The pay scale review stretched past Trump's tenure and the results were first discussed publicly Thursday, a few weeks after President Joe Biden took office.
Ryder said the review led the board to conclude that TVA is paying its CEO in a way "that's required by the TVA Act, which requires us to benchmark against our peer utilities, and is the one that best serves the people of the Tennessee Valley Authority region." The review involved outside experts, external legal counsel and a newly comprised TVA board committee, he said.
He pointed to high marks for TVA's business model in a third-party review discussed Thursday.
Federal law requires TVA to pay competitively with other major utilities. Lyash's base salary just topped $1 million last budget year. His compensation package includes various pension and performance incentives worth millions of dollars.
"Jeff's compensation is within the lower quartile within the industry," Ryder said. "And I would say based on the performance of the last year, his performance is in the top quartile. So, we are paying bottom dollar for top performance.
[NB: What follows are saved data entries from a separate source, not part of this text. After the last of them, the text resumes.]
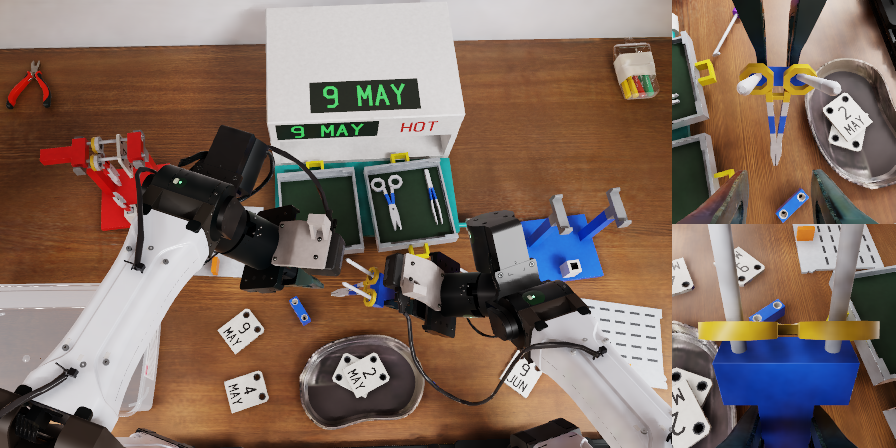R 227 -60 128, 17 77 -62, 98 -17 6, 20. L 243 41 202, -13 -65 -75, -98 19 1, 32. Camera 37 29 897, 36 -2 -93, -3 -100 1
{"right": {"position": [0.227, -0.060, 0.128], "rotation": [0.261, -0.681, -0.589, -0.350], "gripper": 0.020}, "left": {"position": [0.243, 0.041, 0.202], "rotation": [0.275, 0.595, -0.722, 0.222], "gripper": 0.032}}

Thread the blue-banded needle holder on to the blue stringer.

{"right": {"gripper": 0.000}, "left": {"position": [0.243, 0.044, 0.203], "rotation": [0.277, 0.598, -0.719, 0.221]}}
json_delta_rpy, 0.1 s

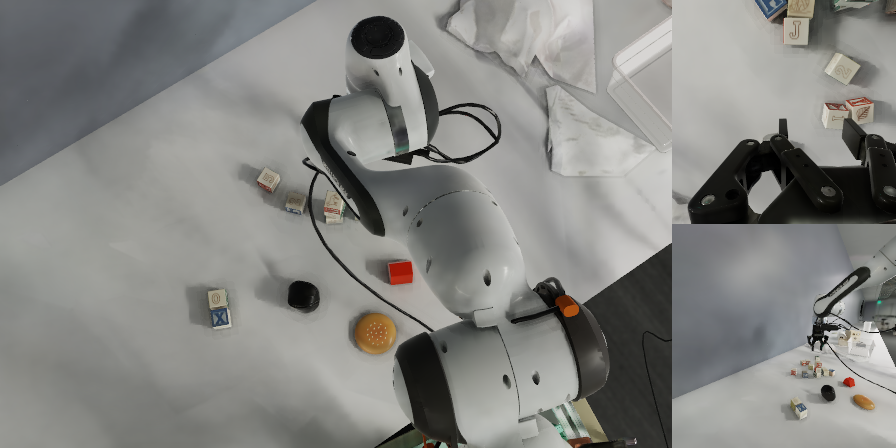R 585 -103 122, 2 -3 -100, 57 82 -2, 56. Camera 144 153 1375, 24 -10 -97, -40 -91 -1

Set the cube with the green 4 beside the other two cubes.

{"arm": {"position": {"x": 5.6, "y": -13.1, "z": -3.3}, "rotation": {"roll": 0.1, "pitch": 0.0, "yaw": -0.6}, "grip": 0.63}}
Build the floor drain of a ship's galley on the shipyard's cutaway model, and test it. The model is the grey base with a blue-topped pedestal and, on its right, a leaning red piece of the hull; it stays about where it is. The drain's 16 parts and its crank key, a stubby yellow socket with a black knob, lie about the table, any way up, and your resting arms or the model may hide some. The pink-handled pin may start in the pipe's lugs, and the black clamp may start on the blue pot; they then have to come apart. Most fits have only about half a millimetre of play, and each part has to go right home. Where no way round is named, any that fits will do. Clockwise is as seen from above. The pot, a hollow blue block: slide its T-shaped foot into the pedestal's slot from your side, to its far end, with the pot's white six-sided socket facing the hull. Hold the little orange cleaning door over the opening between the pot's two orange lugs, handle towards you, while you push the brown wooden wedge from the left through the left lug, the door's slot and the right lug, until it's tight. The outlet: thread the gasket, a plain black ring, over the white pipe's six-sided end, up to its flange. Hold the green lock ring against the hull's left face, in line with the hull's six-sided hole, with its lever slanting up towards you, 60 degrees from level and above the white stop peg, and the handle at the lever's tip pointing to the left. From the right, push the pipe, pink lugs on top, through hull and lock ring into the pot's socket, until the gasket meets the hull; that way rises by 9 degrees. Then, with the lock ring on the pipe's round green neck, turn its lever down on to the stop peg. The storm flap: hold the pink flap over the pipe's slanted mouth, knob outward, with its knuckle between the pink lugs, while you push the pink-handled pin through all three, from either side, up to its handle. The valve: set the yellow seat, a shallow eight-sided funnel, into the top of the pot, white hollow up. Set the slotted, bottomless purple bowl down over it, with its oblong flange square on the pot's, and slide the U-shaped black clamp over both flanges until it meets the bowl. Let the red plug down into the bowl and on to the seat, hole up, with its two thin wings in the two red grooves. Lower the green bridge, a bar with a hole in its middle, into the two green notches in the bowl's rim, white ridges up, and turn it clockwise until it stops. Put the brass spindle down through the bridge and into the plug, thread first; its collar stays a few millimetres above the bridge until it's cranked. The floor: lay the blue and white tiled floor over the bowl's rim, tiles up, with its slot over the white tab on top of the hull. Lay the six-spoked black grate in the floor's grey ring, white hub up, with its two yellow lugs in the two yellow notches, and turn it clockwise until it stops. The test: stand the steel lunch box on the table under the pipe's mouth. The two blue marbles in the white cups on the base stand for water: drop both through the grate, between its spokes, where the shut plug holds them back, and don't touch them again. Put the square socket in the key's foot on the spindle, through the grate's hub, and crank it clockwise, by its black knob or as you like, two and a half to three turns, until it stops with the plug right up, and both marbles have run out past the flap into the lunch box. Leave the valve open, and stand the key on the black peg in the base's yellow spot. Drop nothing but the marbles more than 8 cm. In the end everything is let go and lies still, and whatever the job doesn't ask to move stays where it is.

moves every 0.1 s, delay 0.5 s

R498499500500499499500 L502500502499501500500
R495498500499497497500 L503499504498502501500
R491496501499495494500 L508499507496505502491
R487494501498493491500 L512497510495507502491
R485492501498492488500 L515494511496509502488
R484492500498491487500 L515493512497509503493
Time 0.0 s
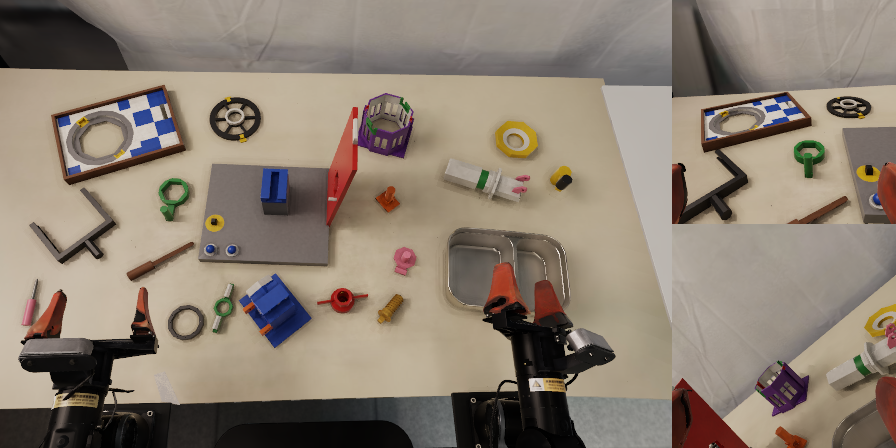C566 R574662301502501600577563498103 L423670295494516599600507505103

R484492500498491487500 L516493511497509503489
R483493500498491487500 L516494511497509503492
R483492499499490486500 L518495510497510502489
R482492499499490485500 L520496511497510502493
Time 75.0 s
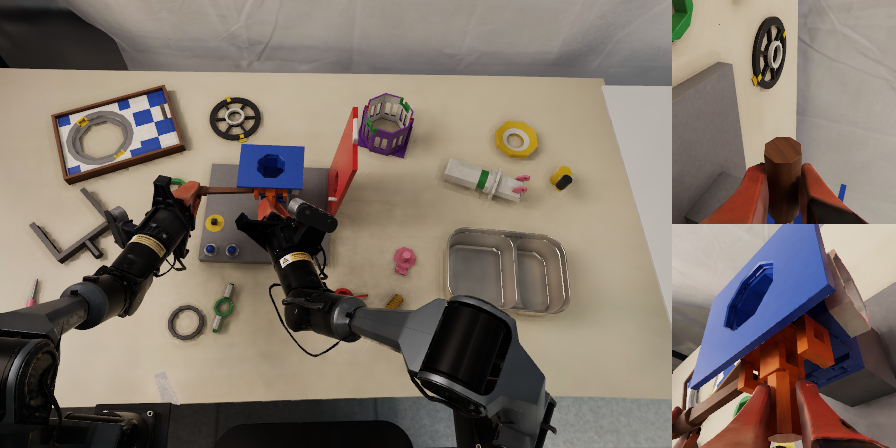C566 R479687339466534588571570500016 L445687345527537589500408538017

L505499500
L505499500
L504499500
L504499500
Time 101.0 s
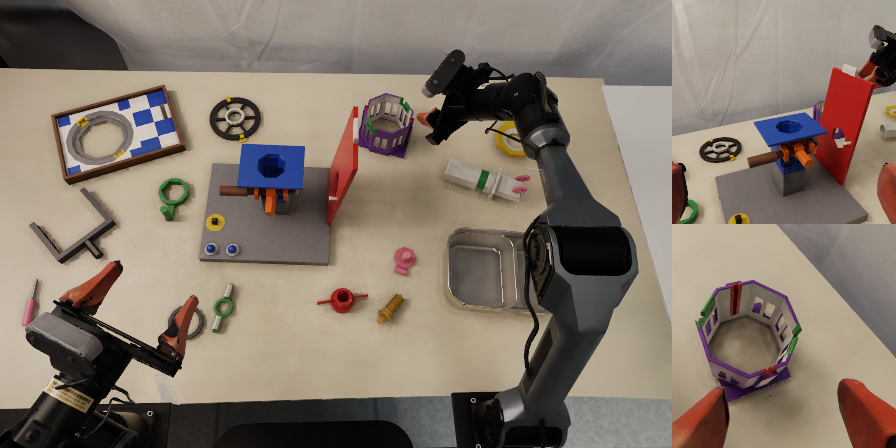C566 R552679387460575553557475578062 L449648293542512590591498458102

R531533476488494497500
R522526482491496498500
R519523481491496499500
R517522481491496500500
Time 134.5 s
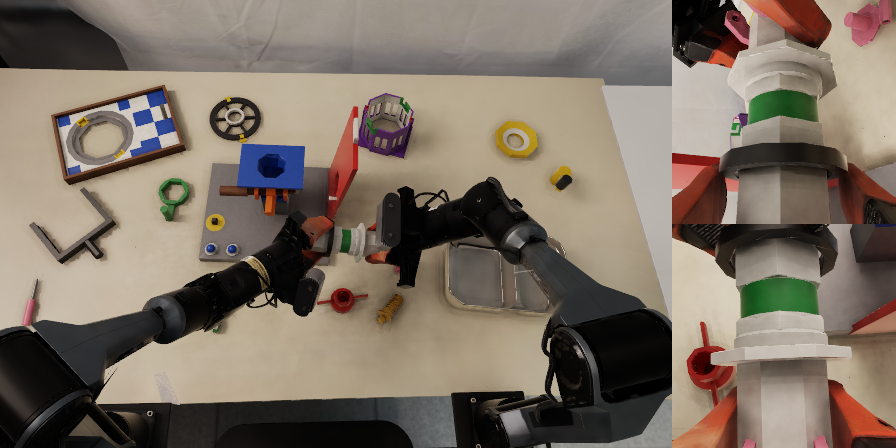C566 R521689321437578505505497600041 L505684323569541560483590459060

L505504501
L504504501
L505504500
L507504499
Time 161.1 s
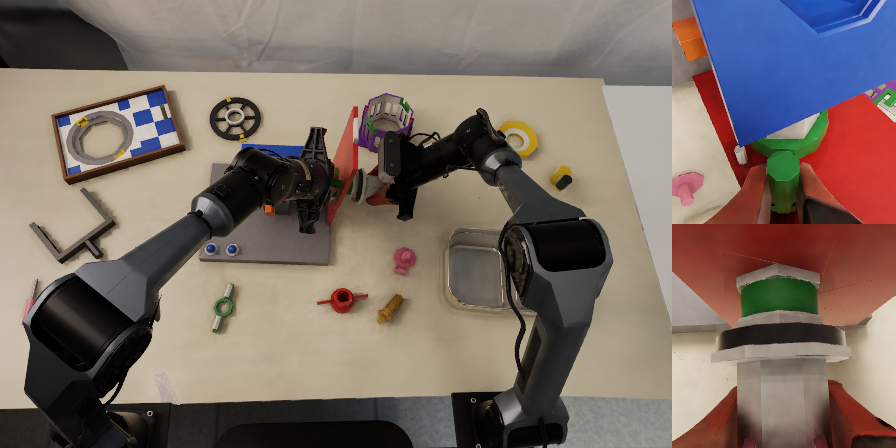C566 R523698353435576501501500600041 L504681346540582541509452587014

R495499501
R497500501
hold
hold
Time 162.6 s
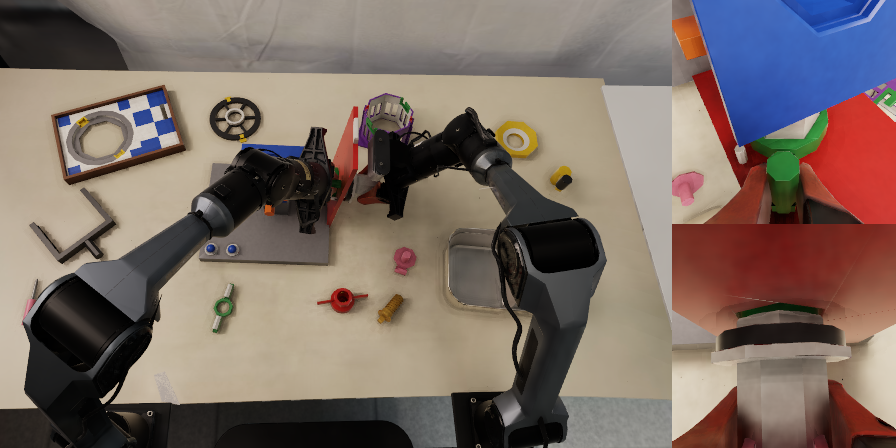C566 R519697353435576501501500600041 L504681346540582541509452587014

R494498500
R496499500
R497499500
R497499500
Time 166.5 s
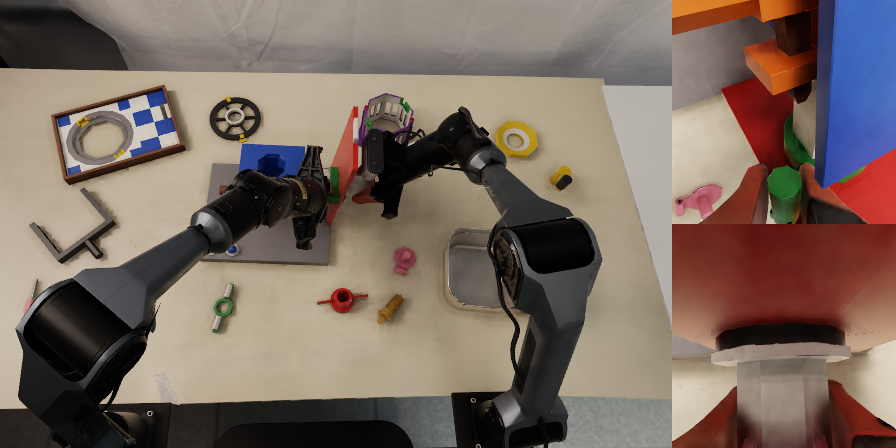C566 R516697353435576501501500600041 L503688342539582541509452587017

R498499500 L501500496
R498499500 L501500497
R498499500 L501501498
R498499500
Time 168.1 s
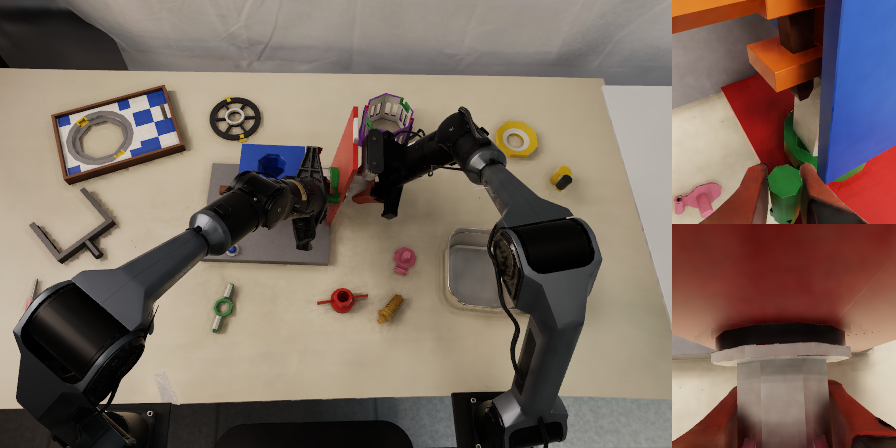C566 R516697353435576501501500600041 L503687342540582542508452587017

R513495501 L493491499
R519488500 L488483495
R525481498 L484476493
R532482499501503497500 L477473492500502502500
I think we're getting a good deal."
Lyash also cited the need to increase awareness about how TVA pays people in general.
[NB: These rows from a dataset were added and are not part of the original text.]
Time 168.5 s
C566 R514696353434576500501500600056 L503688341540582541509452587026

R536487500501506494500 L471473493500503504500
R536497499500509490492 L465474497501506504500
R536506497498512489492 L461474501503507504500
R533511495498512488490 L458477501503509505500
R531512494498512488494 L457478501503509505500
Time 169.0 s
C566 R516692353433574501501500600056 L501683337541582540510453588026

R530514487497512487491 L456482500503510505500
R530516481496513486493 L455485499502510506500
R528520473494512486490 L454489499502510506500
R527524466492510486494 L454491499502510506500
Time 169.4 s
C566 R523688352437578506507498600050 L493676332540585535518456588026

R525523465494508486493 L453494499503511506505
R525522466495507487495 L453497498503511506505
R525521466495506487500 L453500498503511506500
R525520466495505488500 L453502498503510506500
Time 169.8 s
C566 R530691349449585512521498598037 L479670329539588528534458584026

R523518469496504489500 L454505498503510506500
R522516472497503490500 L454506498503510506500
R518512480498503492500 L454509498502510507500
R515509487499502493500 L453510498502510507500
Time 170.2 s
"I think the Tennessee Valley Authority is not as well understood as we probably need to be. That's likely our issue," Lyash told reporters. "This management team isn't paid by the federal government. It's paid through electric system revenue by the 10 million people in the valley."
Trump's criticisms over the summer resulted in changes on a different front: He drove TVA to reverse course on the hiring of foreign labor for information technology jobs, which piqued his interest enough that in early August he invited the workers who would be replaced to the White House.
Lyash said TVA has begun talking with the new Biden administration, saying he thinks TVA's agenda — from reducing greenhouse gases in power production to its new work on public electric vehicle charging stations in Tennessee — has a "very significant amount of overlap with where this administration wants the industry to go."
TVA, the largest U.S. public utility, was created in 1933 under the New Deal to provide electricity, flood control and economic development to Tennessee and parts of six more surrounding states.